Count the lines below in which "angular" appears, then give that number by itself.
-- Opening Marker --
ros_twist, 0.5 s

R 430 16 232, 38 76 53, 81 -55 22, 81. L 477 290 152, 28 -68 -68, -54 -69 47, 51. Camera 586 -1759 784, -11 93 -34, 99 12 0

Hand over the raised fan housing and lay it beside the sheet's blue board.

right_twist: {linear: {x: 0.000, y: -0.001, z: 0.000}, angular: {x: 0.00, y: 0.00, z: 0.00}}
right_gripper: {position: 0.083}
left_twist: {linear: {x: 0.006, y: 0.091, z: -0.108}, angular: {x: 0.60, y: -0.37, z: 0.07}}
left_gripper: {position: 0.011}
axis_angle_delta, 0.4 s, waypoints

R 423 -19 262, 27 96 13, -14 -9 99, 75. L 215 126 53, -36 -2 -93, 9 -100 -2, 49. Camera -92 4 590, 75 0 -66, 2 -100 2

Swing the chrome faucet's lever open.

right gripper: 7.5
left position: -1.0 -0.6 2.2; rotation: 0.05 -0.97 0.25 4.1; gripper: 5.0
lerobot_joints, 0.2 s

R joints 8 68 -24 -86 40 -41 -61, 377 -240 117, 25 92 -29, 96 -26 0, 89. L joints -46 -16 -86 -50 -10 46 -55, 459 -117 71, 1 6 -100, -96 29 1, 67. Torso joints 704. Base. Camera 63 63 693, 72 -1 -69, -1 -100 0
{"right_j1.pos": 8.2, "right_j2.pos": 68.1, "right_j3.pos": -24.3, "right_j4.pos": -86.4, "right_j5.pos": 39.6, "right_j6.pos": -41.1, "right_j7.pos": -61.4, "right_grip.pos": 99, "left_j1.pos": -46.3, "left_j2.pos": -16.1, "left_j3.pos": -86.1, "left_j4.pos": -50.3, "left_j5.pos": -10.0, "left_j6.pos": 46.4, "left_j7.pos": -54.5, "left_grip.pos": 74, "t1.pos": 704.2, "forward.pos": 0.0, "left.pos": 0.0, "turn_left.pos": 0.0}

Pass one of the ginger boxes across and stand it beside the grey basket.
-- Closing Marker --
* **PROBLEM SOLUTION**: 2